Süt Annelik Güvenli mi? Uzmanlardan Kritik Hastalık Riski Uyarısı

Anne Sütünün Önemi ve Toplumsal Destek

Birleşmiş Milletler Çocuklara Yardım Fonu (UNICEF) ve Dünya Sağlık Örgütü (DSÖ), emzirmenin bebek sağlığı için kritik önem taşıdığını ve 2030 Sürdürülebilir Kalkınma Hedefleri arasında önemli bir yer tuttuğunu vurguluyor. Dünya genelinde 6 aydan küçük bebeklerin sadece yüzde 48’i anne sütüyle beslenirken, bu oranın artırılması için hükümetler çeşitli politikalar geliştiriyor.

Zeynep Kamil Kadın ve Çocuk Hastalıkları Eğitim ve Araştırma Hastanesi Yenidoğan Uzmanı Prof. Dr. Sevilay Topçuoğlu, 1-7 Ağustos Dünya Emzirme Haftası vesilesiyle yaptığı açıklamada, anne sütünün “mucize bir besin” ve “ilk aşı” olduğunu belirtti.

“Bebeğin emzirilmesi sadece annenin sorumluluğunda olmamalı. Toplumsal olarak annelere destek olup emzirmeyi kolaylaştırmalıyız. Bu, sağlıklı nesiller yetiştirmek için yapabileceğimiz en önemli katkıdır.”

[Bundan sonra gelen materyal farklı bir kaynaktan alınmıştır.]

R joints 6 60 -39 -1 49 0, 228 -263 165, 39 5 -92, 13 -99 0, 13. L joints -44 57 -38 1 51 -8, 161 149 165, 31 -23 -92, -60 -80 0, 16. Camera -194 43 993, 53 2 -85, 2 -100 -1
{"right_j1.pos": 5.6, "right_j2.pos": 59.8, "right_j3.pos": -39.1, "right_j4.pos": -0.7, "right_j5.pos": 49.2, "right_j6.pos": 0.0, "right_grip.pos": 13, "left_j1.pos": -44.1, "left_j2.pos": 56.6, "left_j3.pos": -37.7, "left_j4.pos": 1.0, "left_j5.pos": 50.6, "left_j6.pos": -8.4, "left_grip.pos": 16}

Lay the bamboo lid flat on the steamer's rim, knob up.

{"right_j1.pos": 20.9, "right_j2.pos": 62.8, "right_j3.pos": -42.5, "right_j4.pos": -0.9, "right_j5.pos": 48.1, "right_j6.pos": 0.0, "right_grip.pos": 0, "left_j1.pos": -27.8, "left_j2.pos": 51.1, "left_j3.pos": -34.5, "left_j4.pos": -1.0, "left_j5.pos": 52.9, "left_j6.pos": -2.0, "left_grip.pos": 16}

Kontrolsüz ‘Süt Annelik’ Uygulamasının Riskleri

Uzmanlar, bebeğin kendi annesinin sütüyle beslenmesinin en ideal yöntem olduğunu belirtiyor. Prof. Dr. Topçuoğlu, özellikle 1,5 kilogramın altındaki prematüre bebeklerde anne sütünün olmaması durumunda donör anne sütü kullanımının gündeme gelebileceğini, ancak bunun ciddi şartları olduğunu ifade etti.

Topçuoğlu, bu konuda şu kritik uyarılarda bulundu: “Donör sütü, profesyonel kaynaklardan, yani anne sütü bankacılığı sistemiyle temin edilmelidir. Sütü veren annenin enfeksiyonlar, kullandığı ilaçlar ve tıbbi durumu açısından kontrol edilmesi zorunludur. Kontrolsüz temin edilen bir sütün kullanılması faydadan çok zarar getirebilir. Süt alındıktan sonra pastörize edilerek bebeğe verilmelidir. Ülkemizde bu sistem olmadığı için ‘süt annelik’ uygulamasını rutin olarak önermiyoruz.”

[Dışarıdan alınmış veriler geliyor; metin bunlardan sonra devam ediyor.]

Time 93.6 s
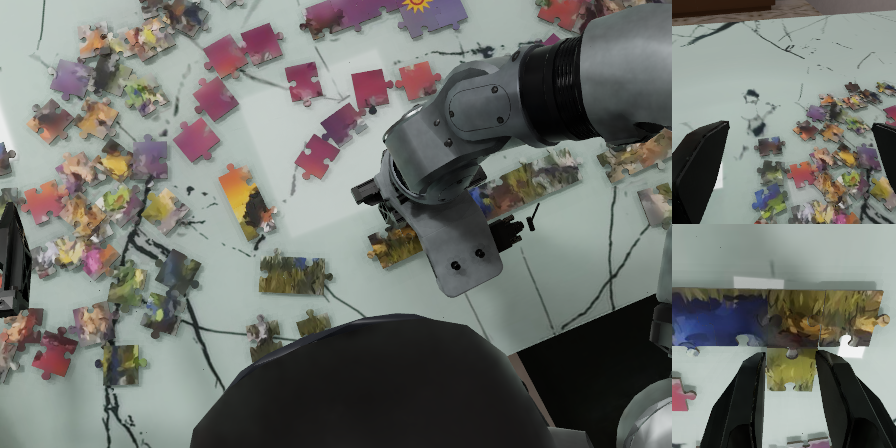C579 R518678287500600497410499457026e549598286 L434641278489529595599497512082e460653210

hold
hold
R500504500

Emzirme Oranları ve Hedefler

Anne sütüyle beslenme konusunda küresel ve ulusal hedeflerin gerisinde olunduğuna dikkat çeken Topçuoğlu, mevcut durumu şöyle özetledi:

  • DSÖ 2025 Hedefi: Bebeklerin en az %50’sinin ilk 6 ay sadece anne sütü alması.
  • Mevcut Durum (Dünya): Bu oran dünya genelinde %44 seviyesinde.
  • Mevcut Durum (Türkiye): Ülkemizde ise oran %40 civarında.
  • Emzirme Süresi: Türkiye’de ortalama emzirme süresi 17 ay iken, hedeflenen süre en az 24 aydır.

Sağlık Bakanlığı’nın bu oranları artırmak için sağlık çalışanları ve ailelere yönelik bilgilendirme çalışmalarını sürdürdüğünü de ekledi.

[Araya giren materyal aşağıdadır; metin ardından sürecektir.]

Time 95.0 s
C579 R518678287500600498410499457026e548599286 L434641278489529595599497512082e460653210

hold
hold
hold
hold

Anne Sütü: Besinden Çok Daha Fazlası

Hastanenin Yenidoğan Yoğun Bakımı Uzmanı Doç. Dr. Emre Dinçer ise anne sütünün sadece bir besin olmadığını, içerdiği bağışıklık ögeleriyle bebekleri birçok kronik hastalığa karşı koruduğunu belirtti. Dinçer, anne sütünün anne-bebek bağını güçlendirdiğini ve annenin kendine yeterlilik hissini artırarak doğum sonrası depresyonu önlemede önemli bir rol oynadığını vurguladı.

“Anne emzirmeye, bebek ise emmeye programlı şekilde doğar. Annelerin yapması gereken tek şey stresten arınıp bu doğal akışa kendini bırakmaktır.”

Doç. Dr. Dinçer, anne sütünün dinamik yapısına dikkat çekerek, “Bebeğin ağzından anneye geçen sinyallerle sütün içeriği değişir. Eğer bebeğin bir boğaz enfeksiyonu varsa, anne vücudu bu enfeksiyona karşı antikorlar üretir ve bu antikorları süt yoluyla bebeğe geçirerek onun iyileşmesine yardımcı olur. Bu nedenle başka bir annenin sütü, o bebeğin spesifik ihtiyaçlarını karşılayamaz,” dedi.